“It’s basically a time for them to celebrate their survivorship,” said Jana Smith, Manderson Cancer Center outreach coordinator. “To be a cancer survivor means, at any point in your life, you’ve been told that you have cancer. So, it might be someone that is currently in treatment, or was just diagnosed, or it might be someone who is 10 or 15 years out.”
More than 400 people, including 125 cancer survivors along with their caregivers, volunteers, vendors, special guests, and cancer center employees attended the event, which was titled “Kicking Cancer in the Tailgate.” To keep with the theme, cheerleaders from Shelton State Community College and the University of Alabama pumped up the crowd, Big Al jiggled his belly, and the Alabama Dance Line performed. University of Alabama Head Gymnastics Coach Dana Duckworth and former UA Athletics Director Bill Battle served as guest speakers.
After leading the survivors in a dance, Duckworth delivered an inspirational message. “She talked to the survivors about the power of the voices that we hear,” Smith said.
“She talked about how everyone has a strong voice and a weak voice, and which one are you going to feed? Because, when you are battling something like cancer you need to quiet that weak voice as much as you can and let that strong voice come through.”
Battle, a cancer survivor who was first diagnosed with multiple myeloma in 2014, began his keynote address by calling his wife, Mary, to the stage.
“He got up with Mary, his wife, and wanted to talk about the importance of having a good support system when you’re going through cancer, and basically publicly praised her for love and support of him as he went through it,” Smith said.
Battle spent much of his time not as a coach, but instead as a peer, answering personal questions from the other survivors. He touched on topics like how he communicated with his doctors, overcame his fear, and kept a positive attitude, which resonated with cancer survivor Phyllis Olive.
“He told us, you can either lie in a fetal position or you can get up every day and make the best of it, smile, put on your lipstick, and try to have the best attitude,” Olive said. “So, I think attitude makes the difference.”

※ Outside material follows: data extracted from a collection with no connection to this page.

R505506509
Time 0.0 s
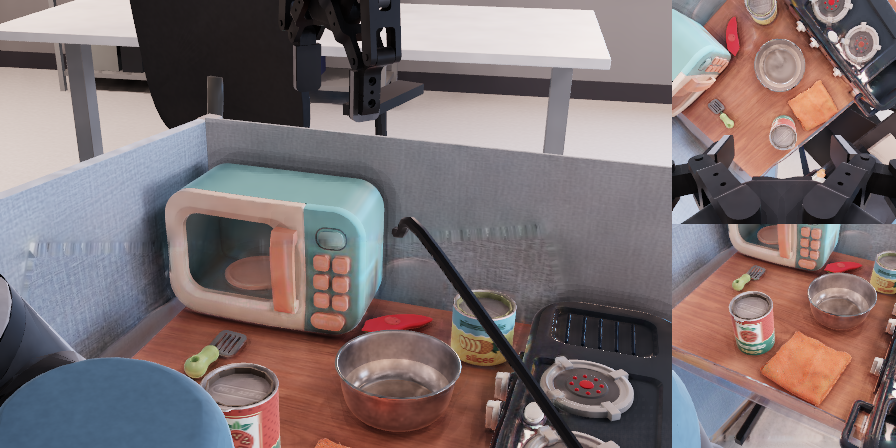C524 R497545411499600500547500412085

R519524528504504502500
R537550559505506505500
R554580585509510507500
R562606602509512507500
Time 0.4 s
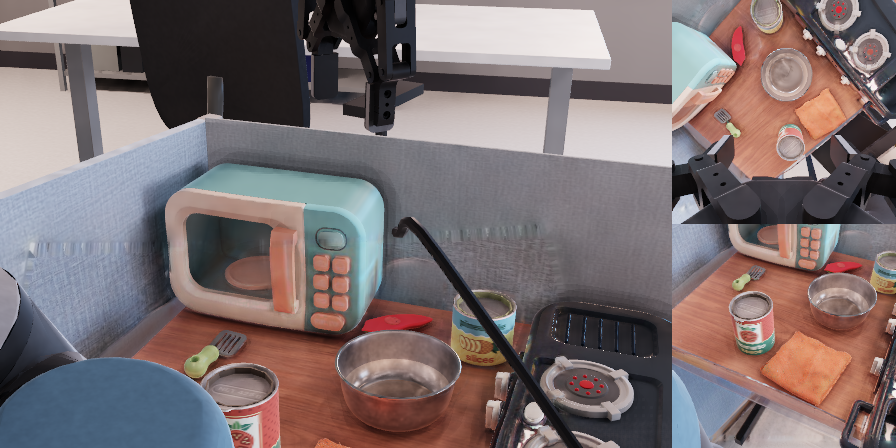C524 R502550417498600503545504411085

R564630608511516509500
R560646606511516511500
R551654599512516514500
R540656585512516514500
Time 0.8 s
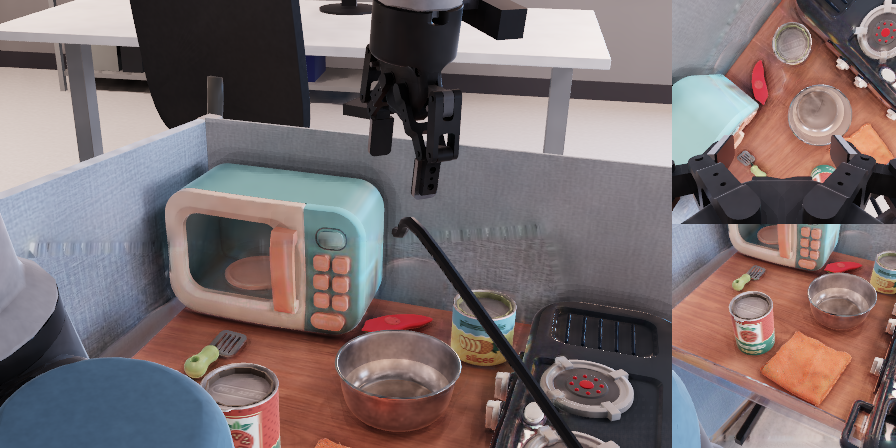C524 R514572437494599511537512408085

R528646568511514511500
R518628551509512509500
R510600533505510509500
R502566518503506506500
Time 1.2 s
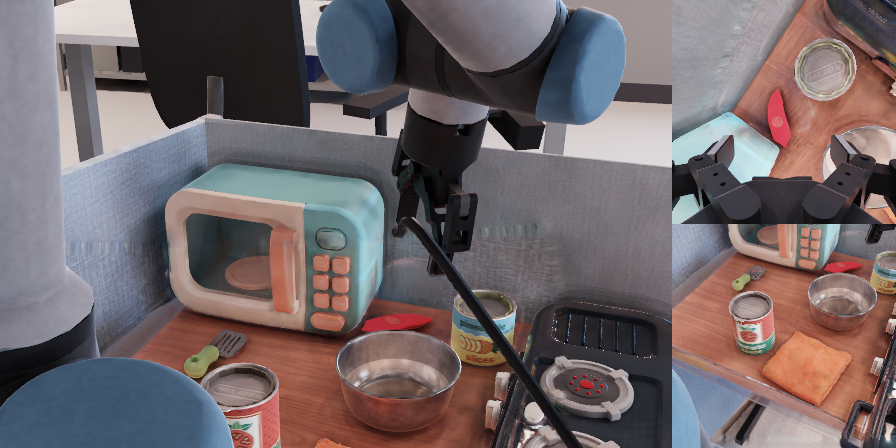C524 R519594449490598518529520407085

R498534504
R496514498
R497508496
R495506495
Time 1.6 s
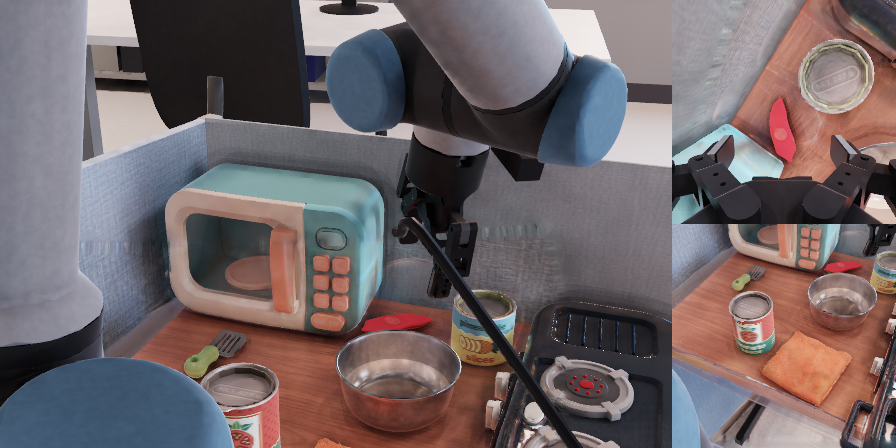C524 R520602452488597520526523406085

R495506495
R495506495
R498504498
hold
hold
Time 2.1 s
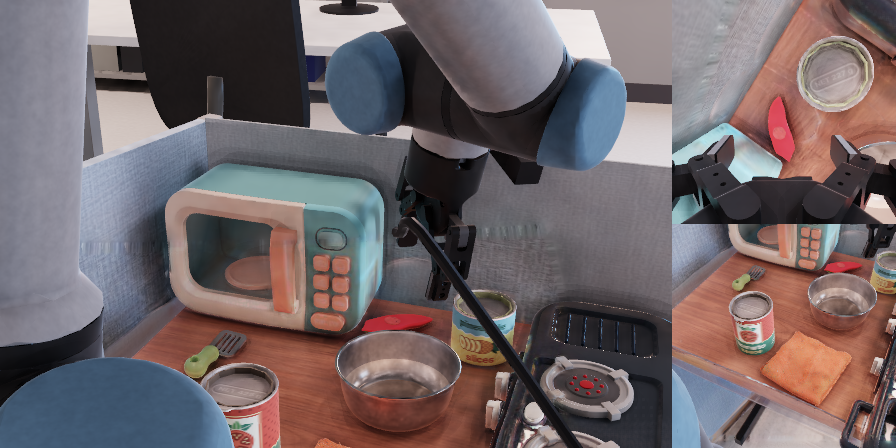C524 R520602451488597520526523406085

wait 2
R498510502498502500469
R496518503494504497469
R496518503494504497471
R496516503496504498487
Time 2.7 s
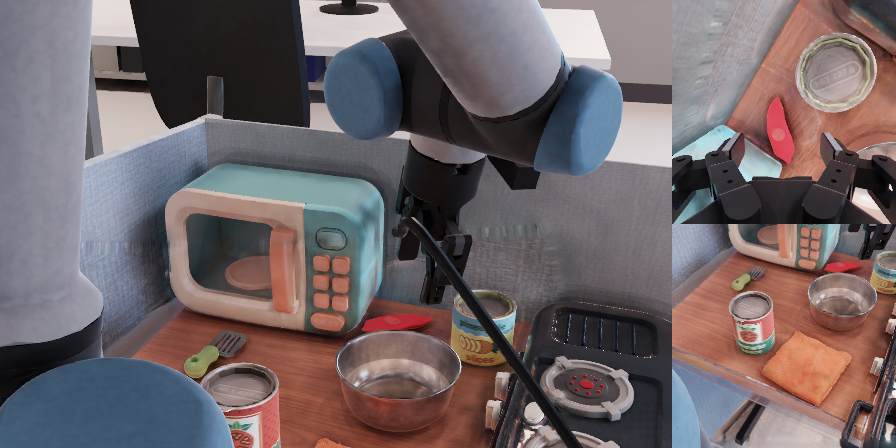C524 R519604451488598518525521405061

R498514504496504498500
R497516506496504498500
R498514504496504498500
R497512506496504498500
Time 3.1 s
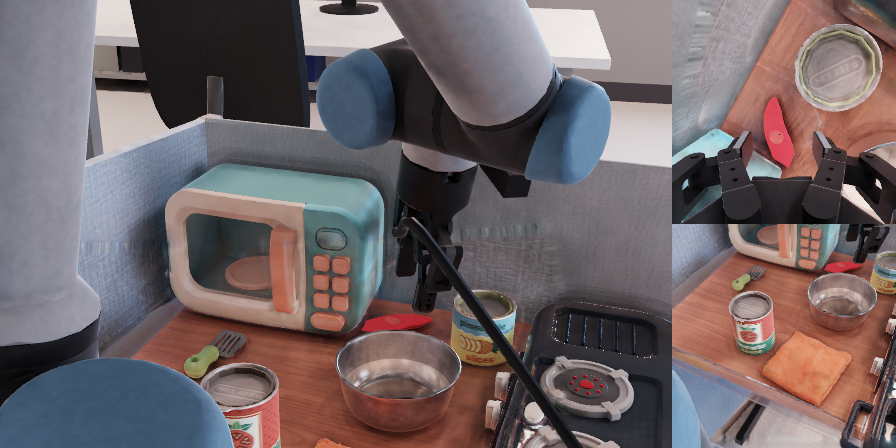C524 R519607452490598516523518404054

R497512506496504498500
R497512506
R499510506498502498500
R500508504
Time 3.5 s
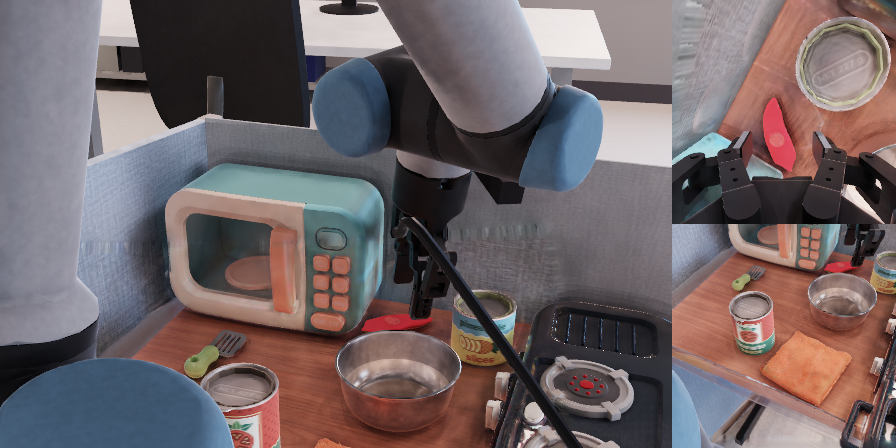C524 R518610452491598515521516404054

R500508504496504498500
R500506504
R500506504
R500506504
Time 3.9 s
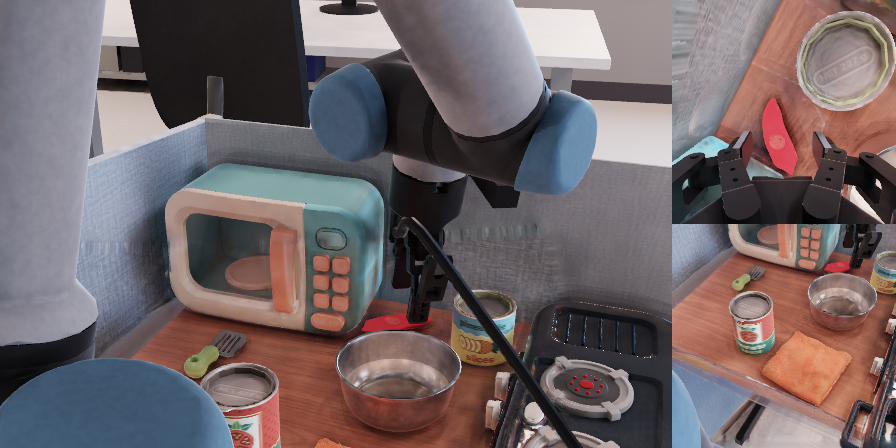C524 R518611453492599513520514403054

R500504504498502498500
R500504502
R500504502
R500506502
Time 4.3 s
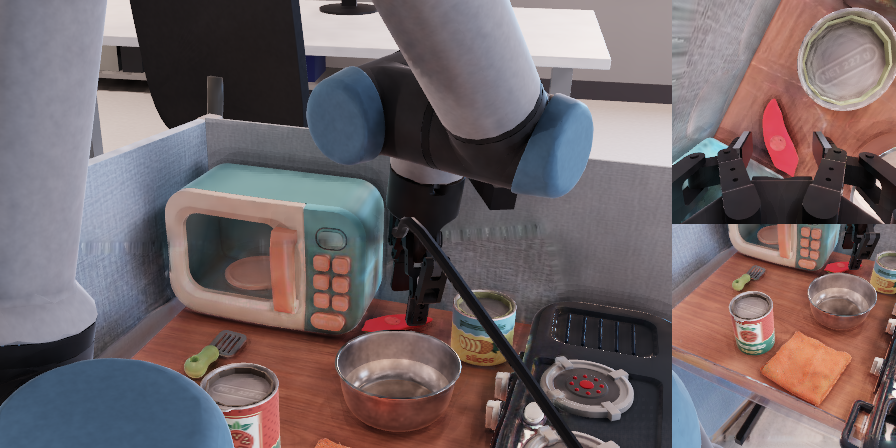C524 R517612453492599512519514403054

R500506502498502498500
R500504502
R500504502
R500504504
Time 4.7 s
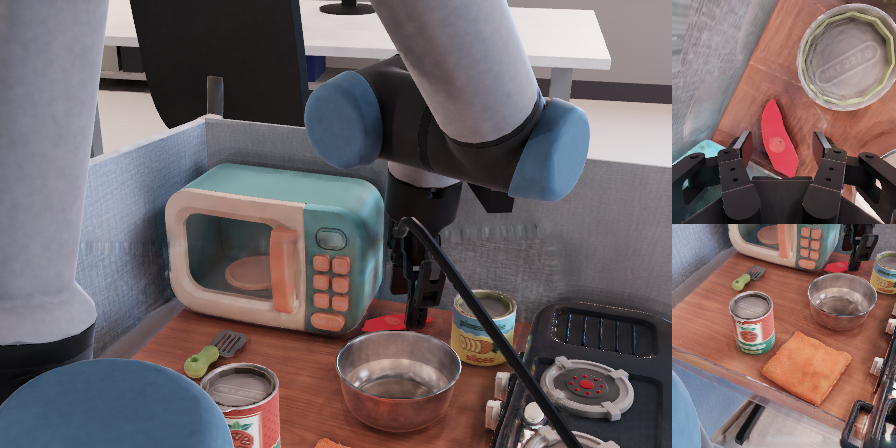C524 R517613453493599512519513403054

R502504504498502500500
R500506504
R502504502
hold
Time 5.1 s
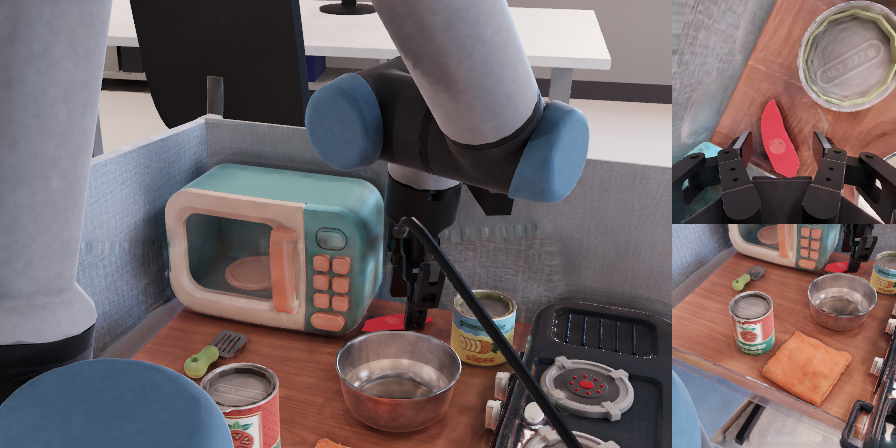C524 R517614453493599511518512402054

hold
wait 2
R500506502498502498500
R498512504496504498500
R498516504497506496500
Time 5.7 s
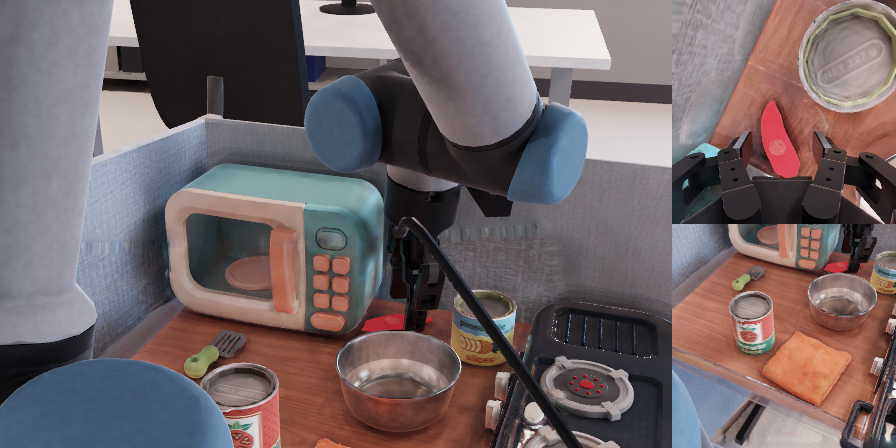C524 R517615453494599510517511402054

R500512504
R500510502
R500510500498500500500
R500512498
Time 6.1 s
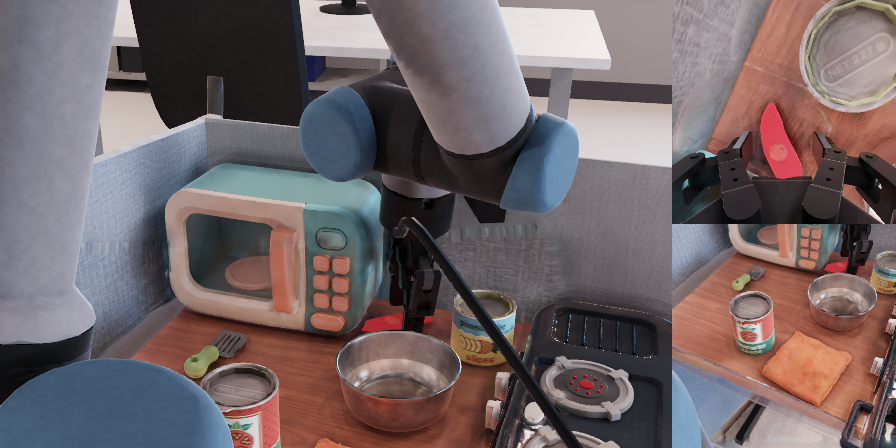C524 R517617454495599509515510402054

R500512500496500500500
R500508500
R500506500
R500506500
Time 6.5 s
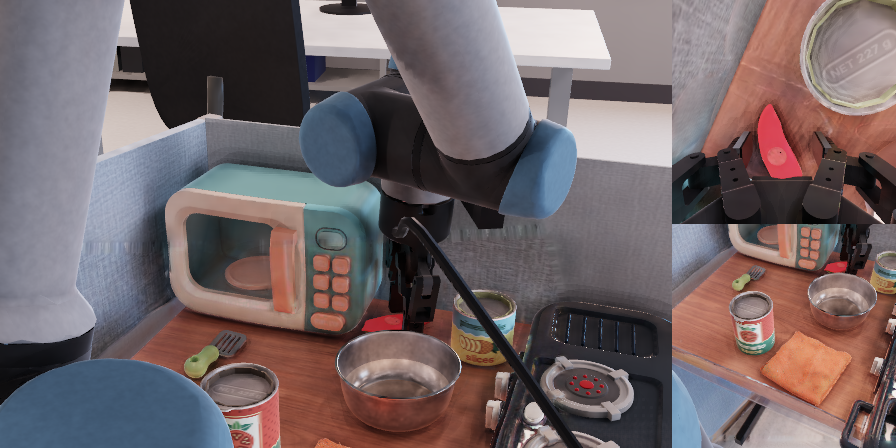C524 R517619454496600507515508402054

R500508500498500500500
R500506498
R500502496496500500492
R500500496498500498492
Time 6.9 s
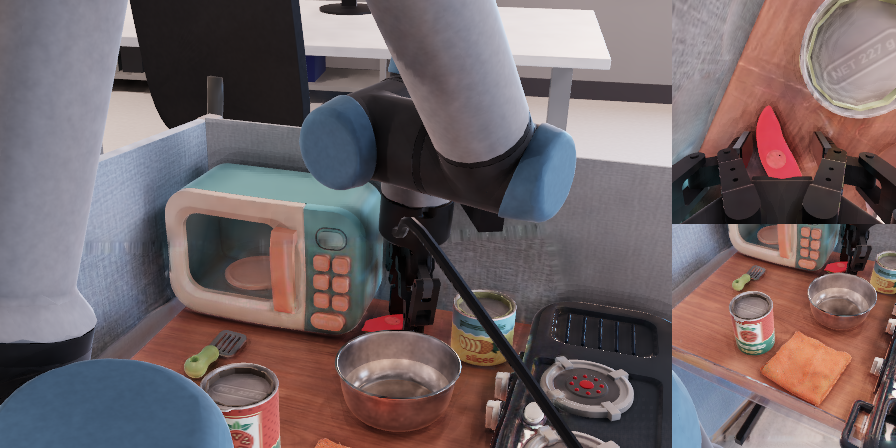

A highlight of the day for everyone was the fashion show, which featured about a dozen survivors strutting down the runway in clothes provided by Chico’s and The Locker Room, as cancer center employees cheered them on.
Like many, Olive, a breast cancer survivor who was diagnosed in 2014, lost her hair during treatment. It was during that time she was encouraged by the employees at the cancer center to take part in the fashion show.
“When I was going through my chemotherapy, they asked me to model in the little fashion show, and I was a little hesitant at first because I was pretty private. But all of my sweet nurses talked me into it, and I ended up having a lot of fun, which is kind of something you need to interject into your life when you’re going through chemotherapy,” Olive said.
The event also provides an opportunity for cancer center employees and survivors to interact outside the clinical setting.
“It’s fun for our employees to see the patients when they are strong and healthier after they’ve gotten through the treatment,” Smith said.
“It’s wonderful, because so many people that have been out for a little while come by the office to speak or give us a hug,” said Jennifer Walker, a social worker at the center. “Just to see them come through, and see that they are doing so well, it is always just wonderful.”
Olive agreed. “I loved seeing all of my nurses, and all of the people that worked at the center. It’s just always so nice to see them. It was like a mini reunion.”
Among the more than 40 volunteers at this year’s event was Latrelle Porter, executive director of Hospice of West Alabama, who teaches Zumba classes in her spare time. She led the survivors in a workout. While this was Porter’s first year as a volunteer, she said it won’t be her last.
“Working at Hospice, I see people at end of life, and for me, this event is so moving because it is people who are fighters to the core. They don’t give up.” Porter said. “To be able to be part of a day that honors them, and encourages them, and makes them feel that people are behind them, it is just a very special thing.”
Volunteer Karen Thomas, an 11-year breast cancer survivor, helped survivors and caregivers create beautiful works of art in the cancer center’s art therapy studio. Participants painted kindness rocks and placed their thumbprints on a canvas that will be displayed at the cancer center. Thomas has attended every Just for You Day, and says this event helps remind patients that they are more than their diagnosis.
“It’s a celebration of them, and a celebration of them moving forward,” Thomas said.
“We know it’s a scary, dark path, but we are letting them know, we are there with you to celebrate every step. I saw so much of the joy and hope this year. It was amazing.”